Jewish World Review March 8, 2004 / 15 Adar 5764
Clinton on ticket? Possibly. but which one?http://www.NewsAndOpinion.com | The talk show speculation on who John Kerry might bring on as vice presidential candidate has picked up steam. The conventional names bandied about: Edwards, Graham and, of course, Clinton. And while Hillary on the ticket may solidify the left AND the right to the love 'em or hate 'em electorate, it is not Hillary who could create the most interesting and media provoking vibe.
If Kerry and the Democrats really wants to fire up the constituencies and make my job easier, there is only one Clinton for the job...Bill.
Far-fetched? Perhaps. Legal? Absolutely.
The 22nd Amendment does not bar an ex-President, even a two-term President, from serving as Vice President. Nor does it bar a two-term ex-President from becoming President if the elected President is somehow unable to serve out his term.

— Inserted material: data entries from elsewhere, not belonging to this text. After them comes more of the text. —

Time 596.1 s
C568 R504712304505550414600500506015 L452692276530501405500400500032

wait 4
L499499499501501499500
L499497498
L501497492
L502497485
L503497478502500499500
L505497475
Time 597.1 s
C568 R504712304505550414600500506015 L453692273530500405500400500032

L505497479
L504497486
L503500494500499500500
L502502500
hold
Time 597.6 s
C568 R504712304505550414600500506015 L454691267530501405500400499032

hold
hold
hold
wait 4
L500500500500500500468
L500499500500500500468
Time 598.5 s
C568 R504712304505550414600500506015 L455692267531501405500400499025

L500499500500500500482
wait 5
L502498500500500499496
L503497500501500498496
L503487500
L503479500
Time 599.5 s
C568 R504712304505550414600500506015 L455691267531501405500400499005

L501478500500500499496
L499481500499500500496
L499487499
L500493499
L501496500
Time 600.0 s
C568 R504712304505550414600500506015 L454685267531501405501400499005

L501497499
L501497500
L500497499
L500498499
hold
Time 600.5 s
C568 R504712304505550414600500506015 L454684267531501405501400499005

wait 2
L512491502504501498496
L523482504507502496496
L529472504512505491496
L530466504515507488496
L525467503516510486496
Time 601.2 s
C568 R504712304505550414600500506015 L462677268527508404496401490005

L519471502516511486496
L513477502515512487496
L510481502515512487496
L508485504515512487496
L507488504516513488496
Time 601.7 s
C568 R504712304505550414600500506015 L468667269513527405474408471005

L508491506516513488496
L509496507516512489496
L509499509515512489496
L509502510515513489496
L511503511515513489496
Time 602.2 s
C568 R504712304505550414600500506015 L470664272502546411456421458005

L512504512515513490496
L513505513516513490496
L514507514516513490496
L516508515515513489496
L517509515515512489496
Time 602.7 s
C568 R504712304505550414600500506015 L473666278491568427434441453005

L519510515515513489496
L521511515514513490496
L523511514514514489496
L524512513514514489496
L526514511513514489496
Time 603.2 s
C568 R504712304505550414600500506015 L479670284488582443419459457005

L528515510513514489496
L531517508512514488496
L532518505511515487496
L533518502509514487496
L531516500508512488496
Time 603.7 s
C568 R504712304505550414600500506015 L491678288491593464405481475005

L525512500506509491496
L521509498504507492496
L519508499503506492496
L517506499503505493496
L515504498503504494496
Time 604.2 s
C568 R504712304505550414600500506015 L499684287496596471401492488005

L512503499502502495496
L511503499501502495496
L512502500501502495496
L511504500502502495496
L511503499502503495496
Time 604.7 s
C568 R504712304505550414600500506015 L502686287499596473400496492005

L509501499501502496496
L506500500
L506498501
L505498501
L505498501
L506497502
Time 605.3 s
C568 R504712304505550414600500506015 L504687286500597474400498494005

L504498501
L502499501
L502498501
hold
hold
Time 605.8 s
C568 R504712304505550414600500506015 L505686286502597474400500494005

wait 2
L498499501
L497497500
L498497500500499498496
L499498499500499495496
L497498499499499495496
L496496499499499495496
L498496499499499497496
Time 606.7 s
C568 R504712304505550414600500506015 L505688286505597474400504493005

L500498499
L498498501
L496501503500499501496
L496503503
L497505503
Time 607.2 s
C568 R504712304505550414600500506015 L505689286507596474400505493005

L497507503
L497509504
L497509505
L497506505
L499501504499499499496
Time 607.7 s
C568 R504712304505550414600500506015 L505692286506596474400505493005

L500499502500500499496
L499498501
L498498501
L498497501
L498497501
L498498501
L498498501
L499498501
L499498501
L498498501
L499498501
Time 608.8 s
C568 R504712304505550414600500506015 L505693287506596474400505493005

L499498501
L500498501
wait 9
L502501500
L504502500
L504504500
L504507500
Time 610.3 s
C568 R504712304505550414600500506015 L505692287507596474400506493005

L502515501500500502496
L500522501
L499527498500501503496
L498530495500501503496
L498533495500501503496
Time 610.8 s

The Republican Party will profess delight in taking on the Grand Old Party's all-time whipping boy and the Limbaugh-Hannity talk-radio apparatus need not break a sweat as they've never totally deleted the former President-bashing from their daily diatribes. Surely, they will attempt to make hay over the war-hero Kerry's inability to fight this fight without hiding behind the Democrat's hulking behemoth. The "Who Will Really Be President?" bumper stickers will be plastered across every gas-guzzling SUV and Wall Street desk.
But while the Right might seek to put on a happy face, not far below the grin would sit the great fear that, once again, the Comeback Monster has risen from the ashes. A monster that knows how to take on the lambasting torches of the GOP villagers and win. Bill Clinton has always been the embodiment of "Bring It On," even if sometimes he brings it on himself.
Questions of character would be tossed like cookies on Times Square during New Years Eve, but Clinton has and will continue to hit those soft tosses out of the park.
Kerry would have to face questions concerning who will actually be the person to sit in the Oval Office, including the predictable ones questioning the identity of the person delivering the pizza. But instead of going to his cadre of consultants for the response, Kerry only need turn toward his running mate who will not only supply a snappy two hour haymaker but color it with storied experience with job increases, budget surpluses and personal income growth as he knocks every real or imagined attack aside with the ease of a Godzilla face off with a New York skyscraper.
Would there be worry that Kerry/Bubba ticket wouldn't be able to dodge the political bullet? Dodge it? Bill dares them to pull the trigger and when they do, rather than ducking the shot, he stands ecstatic and fixed in the line of fire, waiting patiently to snare the bullet in his teeth, spitting it back at the shooter at twice the velocity fired. Worried? Clinton would teach Kerry to face the partisan blasts with a ever-smiling "Thank you, sir. May I have another." And tell me it wouldn't be fun seeing one Viet Nam dodger facing off against another?
And while Vice President Cheney pops out of his secret administrative burrow with all the frequency of Punxsutawney Phil, Vice President Clinton would be ready and able to appear in front of the public 24/7 (an actual 24/7), allowing Kerry to do the work of the people. It's the two for one philosophy, but without Hillary, which might also make a terrific Democratic bumper sticker.
A Kerry/B. Clinton ticket could be Bush's worst nightmare. If only a fraction of Bubba's charisma, ease of speech and ability to take on every and any attack rubs off on the steady but colorless Kerry, expect a landslide victory for the Democrats and a guaranteed four years of grist for talk radio
Of course, after the inauguration, Kerry might want to make sure that he has the Secret Service pre-testing anything he's plans to eat or drink around his engaging and winsome VP. It's a small accommodation to be made when the prize is the White House. Ask Hillary.